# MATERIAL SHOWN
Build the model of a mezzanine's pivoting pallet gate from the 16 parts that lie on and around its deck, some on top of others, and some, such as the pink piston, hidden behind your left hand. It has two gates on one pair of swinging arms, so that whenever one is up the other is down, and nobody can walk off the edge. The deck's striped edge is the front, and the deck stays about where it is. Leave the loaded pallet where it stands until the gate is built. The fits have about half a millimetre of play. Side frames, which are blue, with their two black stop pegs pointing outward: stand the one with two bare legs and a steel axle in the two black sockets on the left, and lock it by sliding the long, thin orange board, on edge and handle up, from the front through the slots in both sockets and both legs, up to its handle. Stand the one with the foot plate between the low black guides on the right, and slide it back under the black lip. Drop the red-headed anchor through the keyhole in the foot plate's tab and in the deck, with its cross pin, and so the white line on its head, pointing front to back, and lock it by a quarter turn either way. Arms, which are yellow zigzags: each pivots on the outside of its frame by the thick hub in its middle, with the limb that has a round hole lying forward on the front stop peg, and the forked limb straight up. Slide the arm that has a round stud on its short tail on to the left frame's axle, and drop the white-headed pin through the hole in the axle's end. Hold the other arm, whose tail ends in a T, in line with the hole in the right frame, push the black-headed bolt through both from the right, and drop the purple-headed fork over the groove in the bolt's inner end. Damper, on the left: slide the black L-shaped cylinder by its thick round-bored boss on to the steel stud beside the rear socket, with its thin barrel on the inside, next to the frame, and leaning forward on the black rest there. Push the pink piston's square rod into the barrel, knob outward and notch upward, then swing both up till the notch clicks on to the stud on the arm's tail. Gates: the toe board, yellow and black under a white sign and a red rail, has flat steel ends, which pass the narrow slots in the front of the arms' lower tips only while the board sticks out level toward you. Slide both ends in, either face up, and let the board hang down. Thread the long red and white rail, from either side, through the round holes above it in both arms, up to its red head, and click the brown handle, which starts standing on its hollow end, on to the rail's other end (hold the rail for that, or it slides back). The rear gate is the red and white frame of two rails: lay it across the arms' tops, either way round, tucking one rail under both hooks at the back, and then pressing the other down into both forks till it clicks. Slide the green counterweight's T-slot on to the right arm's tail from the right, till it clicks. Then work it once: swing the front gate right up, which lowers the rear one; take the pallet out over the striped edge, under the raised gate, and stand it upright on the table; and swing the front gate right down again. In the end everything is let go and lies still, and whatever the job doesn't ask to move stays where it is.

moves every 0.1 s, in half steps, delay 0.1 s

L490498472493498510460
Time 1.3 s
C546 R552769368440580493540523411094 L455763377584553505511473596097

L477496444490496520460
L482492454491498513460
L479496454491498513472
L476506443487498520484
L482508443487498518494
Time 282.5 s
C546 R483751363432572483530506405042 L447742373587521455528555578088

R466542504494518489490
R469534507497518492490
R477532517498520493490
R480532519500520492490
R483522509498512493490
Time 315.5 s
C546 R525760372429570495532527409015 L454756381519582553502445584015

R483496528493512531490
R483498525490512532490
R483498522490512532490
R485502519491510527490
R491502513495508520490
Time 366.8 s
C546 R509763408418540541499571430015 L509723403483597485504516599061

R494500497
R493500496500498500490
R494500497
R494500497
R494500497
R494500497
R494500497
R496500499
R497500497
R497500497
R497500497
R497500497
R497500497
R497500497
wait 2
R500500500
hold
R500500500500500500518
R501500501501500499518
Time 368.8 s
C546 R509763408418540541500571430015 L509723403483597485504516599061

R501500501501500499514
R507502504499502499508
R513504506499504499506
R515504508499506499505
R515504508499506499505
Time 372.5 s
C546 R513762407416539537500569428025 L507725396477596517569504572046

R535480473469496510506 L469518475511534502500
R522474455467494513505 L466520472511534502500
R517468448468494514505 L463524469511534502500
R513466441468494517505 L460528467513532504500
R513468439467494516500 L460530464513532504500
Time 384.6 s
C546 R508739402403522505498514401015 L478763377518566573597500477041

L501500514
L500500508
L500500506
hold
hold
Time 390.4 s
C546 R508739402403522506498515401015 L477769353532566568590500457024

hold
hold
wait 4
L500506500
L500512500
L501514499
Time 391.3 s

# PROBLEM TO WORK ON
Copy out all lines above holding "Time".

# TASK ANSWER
Time 1.3 s
Time 282.5 s
Time 315.5 s
Time 366.8 s
Time 368.8 s
Time 372.5 s
Time 384.6 s
Time 390.4 s
Time 391.3 s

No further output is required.